Это была сестра Фимчика, Руфина, худенькая, большеглазая и тоже виноватая.
— Вы добрый, Бураков. Вы один подумали о нем и хлеб принесли. Он плакал и звал вас всю ночь. Он очень любил вас. — Она помолчала и, потупясь, прибавила: — Я тоже люблю вас. Брат очень просил передать вам вот это.
Он развернул сверток, и на колени легла серебристая, из парашютных тетивок, шелковая сеть.
Был вечер, час пик, и мокрый город стыл в тумане. На улице, некогда тихой, грузовики из моросящей тьмы выкатывали желтые фары, ухали в выбоины, обдавая грязью приземистые домики.
Сахар я не достал, муку тоже, в груди было тоже мерзко и слякотно.
Когда очередной грузовик все же обдал ноги жижей, я услышал звон, как понял, выпавшей из кузова железины, и зло поторжествовал над растяпой. Но еще последовал звонкий удар, и еще, и вовсе не с дороги, а с неба. Удивленный и восхищенный, с поднятой головой, я пошел на церковную площадь, пустую и мокрую, и не было больше злобы в груди моей. Вверху, в тумане, рдело церковное окно, звучал молчавший полвека колокол. Ровные и вечные удары колокола плыли и плыли над ночным городом и разбудили память. Славная фея, эта память. Она воскресила образы давно ушедших, годы давно забытые и сквозь время повела меня за руку на эту же площадь, в этот же храм, в полвека назад, в светлую и сказочную страну детства.
В детстве всегда много света, краски ярче, мир бескраен, время имеет долгое измерение, а жизнь бессмертна.

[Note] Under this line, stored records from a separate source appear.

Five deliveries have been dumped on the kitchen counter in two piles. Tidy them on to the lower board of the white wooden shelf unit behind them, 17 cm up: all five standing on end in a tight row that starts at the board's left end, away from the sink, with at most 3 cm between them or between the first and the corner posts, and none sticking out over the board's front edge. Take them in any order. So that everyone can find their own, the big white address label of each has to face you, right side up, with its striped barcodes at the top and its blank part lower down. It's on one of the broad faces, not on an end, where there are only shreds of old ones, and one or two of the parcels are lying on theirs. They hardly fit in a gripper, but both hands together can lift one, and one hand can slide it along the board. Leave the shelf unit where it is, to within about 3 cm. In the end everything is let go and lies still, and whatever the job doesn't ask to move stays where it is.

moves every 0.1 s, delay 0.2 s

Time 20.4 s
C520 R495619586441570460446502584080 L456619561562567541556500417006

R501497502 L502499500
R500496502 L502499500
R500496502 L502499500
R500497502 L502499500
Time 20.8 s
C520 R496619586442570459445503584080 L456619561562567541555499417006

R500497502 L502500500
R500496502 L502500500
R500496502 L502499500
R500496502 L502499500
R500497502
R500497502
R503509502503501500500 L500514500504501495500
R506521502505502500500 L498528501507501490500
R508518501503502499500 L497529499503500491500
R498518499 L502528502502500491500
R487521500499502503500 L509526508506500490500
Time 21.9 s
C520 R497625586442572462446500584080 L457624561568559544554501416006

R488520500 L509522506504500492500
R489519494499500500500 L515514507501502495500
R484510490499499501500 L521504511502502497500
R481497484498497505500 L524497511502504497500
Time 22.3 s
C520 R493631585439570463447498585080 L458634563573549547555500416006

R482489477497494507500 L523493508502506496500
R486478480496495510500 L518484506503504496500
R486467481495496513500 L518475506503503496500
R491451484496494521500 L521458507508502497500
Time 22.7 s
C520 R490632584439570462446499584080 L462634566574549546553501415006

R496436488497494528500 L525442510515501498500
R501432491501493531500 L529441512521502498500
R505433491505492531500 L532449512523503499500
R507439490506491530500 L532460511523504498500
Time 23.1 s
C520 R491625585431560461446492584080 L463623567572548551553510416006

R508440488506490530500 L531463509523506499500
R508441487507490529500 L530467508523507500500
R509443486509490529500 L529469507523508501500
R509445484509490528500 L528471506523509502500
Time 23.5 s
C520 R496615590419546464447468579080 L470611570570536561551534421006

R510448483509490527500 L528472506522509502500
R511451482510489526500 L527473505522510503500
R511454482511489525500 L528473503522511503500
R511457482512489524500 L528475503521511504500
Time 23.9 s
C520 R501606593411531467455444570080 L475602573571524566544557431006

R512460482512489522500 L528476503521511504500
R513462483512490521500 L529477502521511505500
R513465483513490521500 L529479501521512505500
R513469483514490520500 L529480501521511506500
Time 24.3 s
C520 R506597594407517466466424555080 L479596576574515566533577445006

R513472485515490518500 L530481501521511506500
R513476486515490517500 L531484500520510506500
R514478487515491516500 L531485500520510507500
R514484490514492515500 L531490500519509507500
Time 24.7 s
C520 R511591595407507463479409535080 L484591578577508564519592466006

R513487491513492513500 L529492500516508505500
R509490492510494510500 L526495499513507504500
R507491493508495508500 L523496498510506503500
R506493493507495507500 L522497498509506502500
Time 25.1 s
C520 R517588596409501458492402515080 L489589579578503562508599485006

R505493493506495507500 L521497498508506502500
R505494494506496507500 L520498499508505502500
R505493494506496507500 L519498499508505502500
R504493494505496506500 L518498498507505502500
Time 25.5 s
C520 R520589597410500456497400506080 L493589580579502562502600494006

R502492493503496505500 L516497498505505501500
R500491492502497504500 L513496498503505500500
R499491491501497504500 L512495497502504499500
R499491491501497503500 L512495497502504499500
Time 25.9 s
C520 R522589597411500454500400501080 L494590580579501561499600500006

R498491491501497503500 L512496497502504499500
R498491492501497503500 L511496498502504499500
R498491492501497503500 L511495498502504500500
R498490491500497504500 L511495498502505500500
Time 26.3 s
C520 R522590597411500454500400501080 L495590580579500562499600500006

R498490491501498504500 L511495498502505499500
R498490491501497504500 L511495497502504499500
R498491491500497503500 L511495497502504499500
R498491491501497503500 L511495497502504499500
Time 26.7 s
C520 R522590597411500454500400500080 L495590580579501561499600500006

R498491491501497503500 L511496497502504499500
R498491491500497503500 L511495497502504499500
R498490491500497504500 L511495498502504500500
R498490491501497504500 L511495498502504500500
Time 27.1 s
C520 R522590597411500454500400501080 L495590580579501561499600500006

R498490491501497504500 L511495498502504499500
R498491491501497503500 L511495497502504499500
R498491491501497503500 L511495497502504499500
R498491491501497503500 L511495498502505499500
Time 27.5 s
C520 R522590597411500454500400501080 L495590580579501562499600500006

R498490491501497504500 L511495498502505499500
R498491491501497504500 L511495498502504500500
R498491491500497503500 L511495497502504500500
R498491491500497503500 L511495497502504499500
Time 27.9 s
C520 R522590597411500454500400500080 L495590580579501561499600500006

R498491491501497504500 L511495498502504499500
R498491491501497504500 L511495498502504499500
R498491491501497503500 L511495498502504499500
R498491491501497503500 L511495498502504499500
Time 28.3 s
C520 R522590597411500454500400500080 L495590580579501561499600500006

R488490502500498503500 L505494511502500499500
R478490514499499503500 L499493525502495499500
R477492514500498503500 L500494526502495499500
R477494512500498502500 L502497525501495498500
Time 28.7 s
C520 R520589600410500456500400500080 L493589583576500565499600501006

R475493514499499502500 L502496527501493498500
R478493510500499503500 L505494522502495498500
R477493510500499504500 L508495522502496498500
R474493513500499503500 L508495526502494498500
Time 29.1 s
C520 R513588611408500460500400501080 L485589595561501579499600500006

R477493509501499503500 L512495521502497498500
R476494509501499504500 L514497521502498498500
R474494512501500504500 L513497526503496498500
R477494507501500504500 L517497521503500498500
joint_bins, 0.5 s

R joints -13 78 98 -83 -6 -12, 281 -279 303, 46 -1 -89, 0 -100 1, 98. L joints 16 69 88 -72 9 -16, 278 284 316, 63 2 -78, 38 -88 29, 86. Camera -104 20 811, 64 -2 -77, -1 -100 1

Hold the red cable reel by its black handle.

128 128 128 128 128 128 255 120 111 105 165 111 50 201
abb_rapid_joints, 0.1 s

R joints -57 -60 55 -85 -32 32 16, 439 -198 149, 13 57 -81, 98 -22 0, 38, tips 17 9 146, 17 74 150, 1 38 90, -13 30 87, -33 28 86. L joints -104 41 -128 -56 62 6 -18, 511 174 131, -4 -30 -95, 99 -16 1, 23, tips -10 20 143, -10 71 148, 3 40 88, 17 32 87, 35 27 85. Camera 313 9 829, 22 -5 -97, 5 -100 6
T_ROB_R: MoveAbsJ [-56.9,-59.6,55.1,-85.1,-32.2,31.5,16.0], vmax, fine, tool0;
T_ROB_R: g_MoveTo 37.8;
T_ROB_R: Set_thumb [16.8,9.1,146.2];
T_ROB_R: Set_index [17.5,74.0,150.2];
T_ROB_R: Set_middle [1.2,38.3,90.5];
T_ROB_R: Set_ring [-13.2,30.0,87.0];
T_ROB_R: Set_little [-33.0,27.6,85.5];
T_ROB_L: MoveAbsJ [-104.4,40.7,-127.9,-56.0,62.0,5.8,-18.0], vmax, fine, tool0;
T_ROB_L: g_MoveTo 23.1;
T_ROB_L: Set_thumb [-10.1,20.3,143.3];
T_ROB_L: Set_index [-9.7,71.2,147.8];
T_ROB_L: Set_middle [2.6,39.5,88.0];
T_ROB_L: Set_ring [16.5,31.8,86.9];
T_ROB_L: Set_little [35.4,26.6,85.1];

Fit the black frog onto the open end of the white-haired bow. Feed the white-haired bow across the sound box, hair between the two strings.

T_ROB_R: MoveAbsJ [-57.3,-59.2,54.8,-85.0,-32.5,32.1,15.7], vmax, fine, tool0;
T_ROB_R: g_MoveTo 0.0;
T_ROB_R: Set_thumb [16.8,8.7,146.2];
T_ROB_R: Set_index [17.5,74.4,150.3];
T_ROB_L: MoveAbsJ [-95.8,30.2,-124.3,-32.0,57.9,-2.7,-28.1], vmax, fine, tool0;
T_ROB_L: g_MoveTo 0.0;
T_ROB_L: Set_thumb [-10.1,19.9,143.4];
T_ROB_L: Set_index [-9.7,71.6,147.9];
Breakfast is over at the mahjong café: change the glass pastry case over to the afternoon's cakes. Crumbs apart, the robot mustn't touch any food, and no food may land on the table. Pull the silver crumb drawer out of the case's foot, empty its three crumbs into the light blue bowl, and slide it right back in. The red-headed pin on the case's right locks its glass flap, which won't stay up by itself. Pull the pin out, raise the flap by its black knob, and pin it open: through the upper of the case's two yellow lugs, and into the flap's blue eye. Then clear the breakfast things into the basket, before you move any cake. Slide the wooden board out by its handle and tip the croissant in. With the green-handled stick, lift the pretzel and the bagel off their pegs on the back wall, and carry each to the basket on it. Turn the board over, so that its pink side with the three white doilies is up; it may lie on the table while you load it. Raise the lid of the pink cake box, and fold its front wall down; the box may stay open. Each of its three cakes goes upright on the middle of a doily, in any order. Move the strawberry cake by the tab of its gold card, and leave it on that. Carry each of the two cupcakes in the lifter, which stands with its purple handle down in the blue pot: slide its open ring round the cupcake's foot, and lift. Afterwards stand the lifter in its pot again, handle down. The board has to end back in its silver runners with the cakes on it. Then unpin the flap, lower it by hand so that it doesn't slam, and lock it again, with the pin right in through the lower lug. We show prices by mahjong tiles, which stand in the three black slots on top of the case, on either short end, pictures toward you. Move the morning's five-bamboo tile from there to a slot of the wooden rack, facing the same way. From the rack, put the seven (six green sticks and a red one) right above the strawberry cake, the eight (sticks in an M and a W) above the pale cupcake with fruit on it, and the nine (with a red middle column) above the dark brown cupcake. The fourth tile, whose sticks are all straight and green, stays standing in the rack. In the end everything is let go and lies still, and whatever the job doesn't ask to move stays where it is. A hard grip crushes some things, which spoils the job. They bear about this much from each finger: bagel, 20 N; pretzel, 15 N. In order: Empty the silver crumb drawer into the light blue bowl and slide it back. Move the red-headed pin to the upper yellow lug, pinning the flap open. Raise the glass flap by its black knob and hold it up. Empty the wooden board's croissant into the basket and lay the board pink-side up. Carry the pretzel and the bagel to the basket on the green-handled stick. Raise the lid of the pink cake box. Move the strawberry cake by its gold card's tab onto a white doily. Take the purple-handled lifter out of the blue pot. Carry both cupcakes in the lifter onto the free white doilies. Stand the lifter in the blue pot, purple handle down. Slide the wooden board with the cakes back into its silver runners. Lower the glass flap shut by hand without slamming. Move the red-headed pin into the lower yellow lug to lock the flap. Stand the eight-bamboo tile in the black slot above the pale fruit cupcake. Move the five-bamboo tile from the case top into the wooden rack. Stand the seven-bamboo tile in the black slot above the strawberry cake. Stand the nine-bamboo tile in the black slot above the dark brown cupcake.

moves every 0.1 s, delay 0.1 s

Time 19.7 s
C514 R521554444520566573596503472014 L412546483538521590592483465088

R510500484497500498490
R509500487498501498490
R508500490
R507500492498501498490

Я увидел залитую солнцем булыжную площадь и себя на ней в сандалиях, тюбетейке и коротких штанцах. Я увидел и Петро-Павловскую церковь, обнесенную кованой оградой. С поврежденной снарядом колокольней. (Как рассказывал отец, в давние времена какой-то капитан Орлов, то ли красно-, то ли бело-зеленый, совершил вылазку, но был отбит, засел в храме, а на колокольне установил пулемет; на третий день из Водосточной улицы выкатили пушку, ахнули, капитан сбежал, а колокольня так и осталась с развороченной крышей.)